The big increase in clients seeking services for financial reasons came in the aftermath of the economy’s dramatic plunge three years ago, social service directors say. Around that time, local agencies were hit with a wave of Jewish clients seeking their services for financial reasons. In the past week, Fedder said, she noted an increase in calls from individuals seeking help for financial problems, and all directors interviewed noted an increase in anxiety.

Faith O’Connor, information, referral, aid and advocacy coordinator for JFS of Bergen and North Hudson, said, “The anxiety levels and depression levels are skyrocketing.”

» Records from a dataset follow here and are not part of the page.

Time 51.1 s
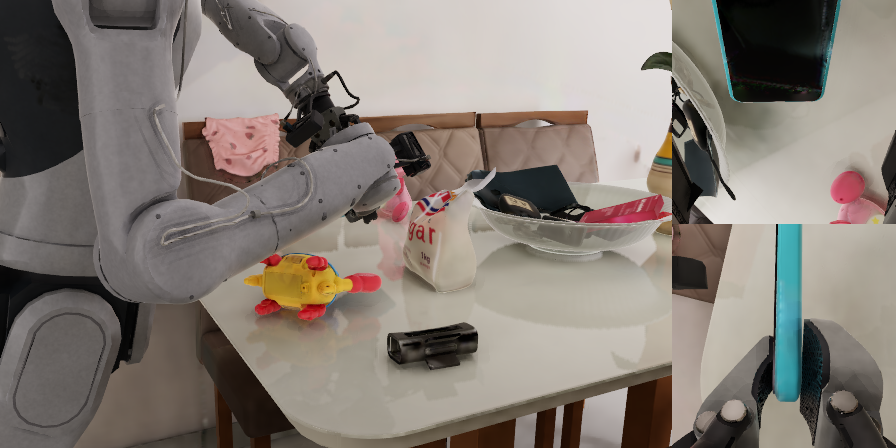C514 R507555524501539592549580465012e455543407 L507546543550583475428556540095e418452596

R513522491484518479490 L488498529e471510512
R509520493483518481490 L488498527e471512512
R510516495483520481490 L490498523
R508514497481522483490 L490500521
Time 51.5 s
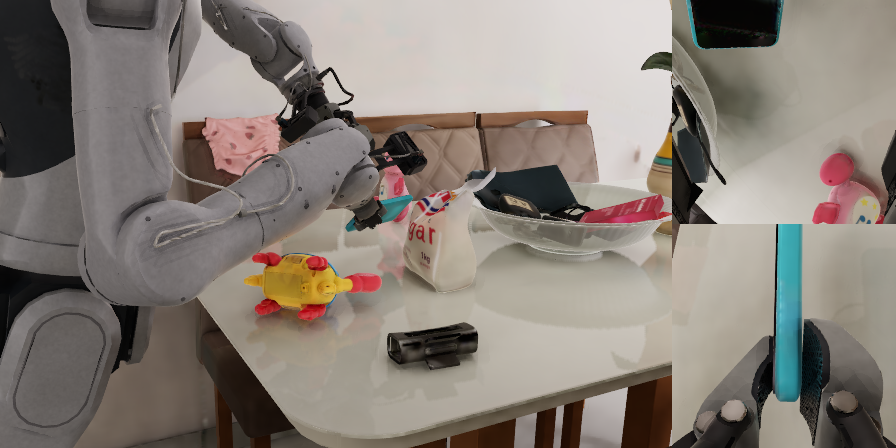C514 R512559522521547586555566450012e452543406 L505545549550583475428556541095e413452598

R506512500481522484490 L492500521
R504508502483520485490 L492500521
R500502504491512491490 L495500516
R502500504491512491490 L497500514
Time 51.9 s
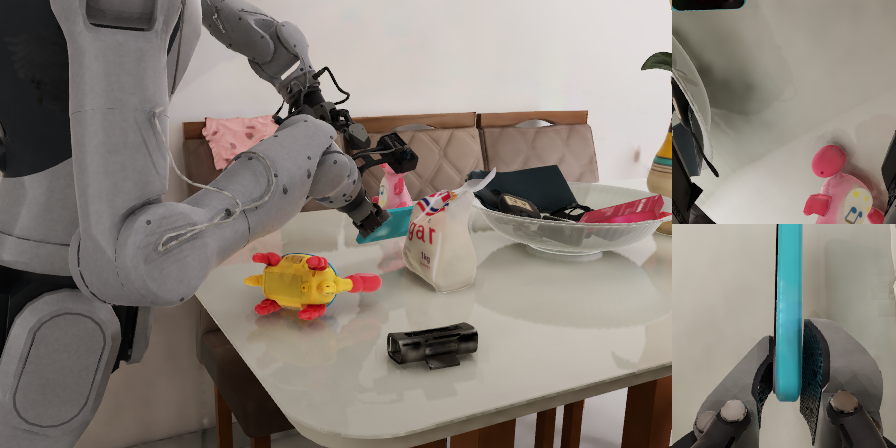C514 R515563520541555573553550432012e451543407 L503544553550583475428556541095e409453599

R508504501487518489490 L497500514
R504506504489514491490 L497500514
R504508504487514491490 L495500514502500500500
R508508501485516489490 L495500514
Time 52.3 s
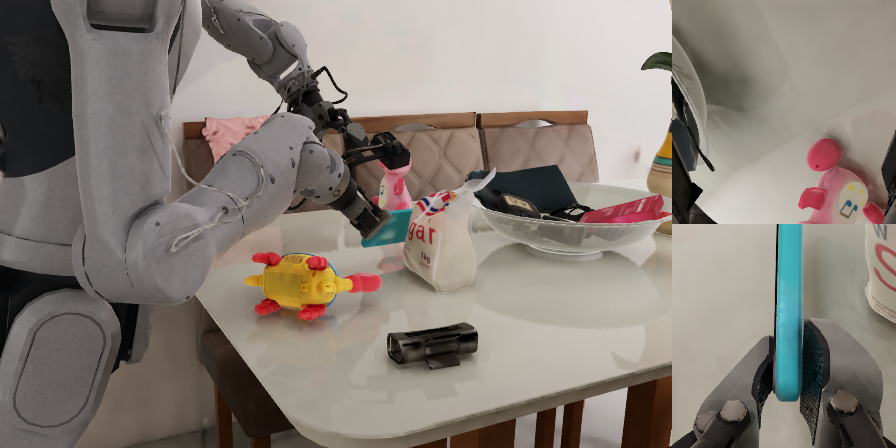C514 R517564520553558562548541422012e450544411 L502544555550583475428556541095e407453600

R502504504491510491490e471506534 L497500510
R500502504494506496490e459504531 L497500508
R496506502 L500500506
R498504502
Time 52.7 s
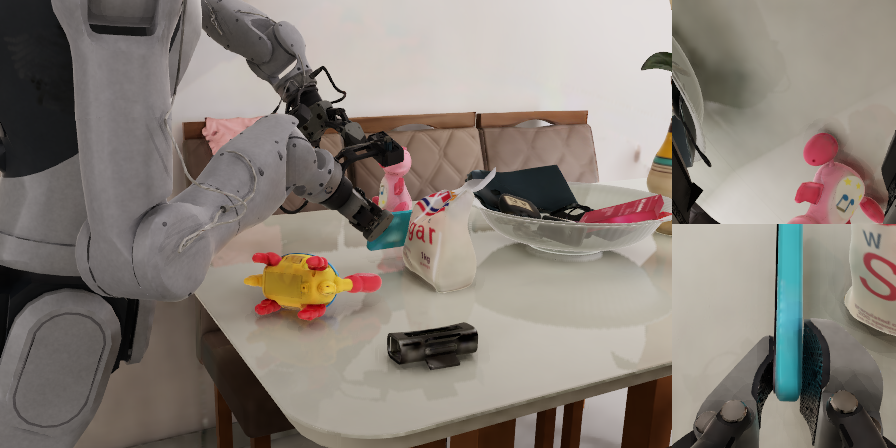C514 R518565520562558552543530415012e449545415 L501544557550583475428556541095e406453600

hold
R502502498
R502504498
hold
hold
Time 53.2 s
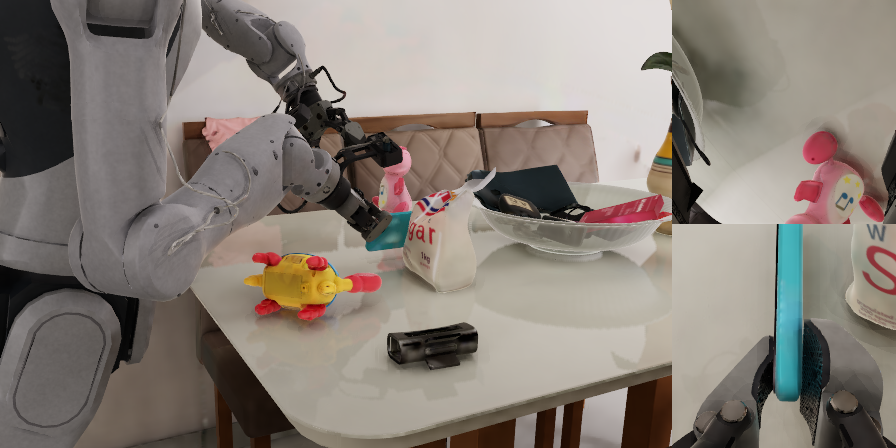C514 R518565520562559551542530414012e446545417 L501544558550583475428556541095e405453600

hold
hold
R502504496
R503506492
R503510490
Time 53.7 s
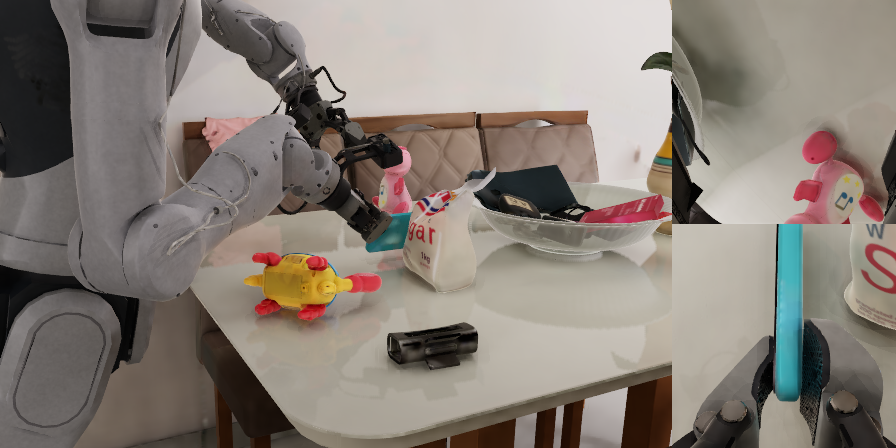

“It’s been ongoing, but more so in the last six months,” she added. “‘Til then, people were getting unemployment benefits. Now that’s run out and it’s ‘What do I do?’ People are going to the board of social services for food stamps who never in their lives thought they’d need that kind of help. There is high demand on whatever small help exists for rent assistance and utility assistance.”

Other agency directors reinforced this picture of client anxiety.

“There’s a lot of uncertainty [among clients] around what is going to happen regarding possible entitlement reductions,” said Reuben Rotman, executive director of Jewish Family Service of MetroWest in Florham Park serving Essex, Morris, North Union, and Lower Hudson counties. “Things are so up in the air politically [and] people can’t even contemplate what that will mean.”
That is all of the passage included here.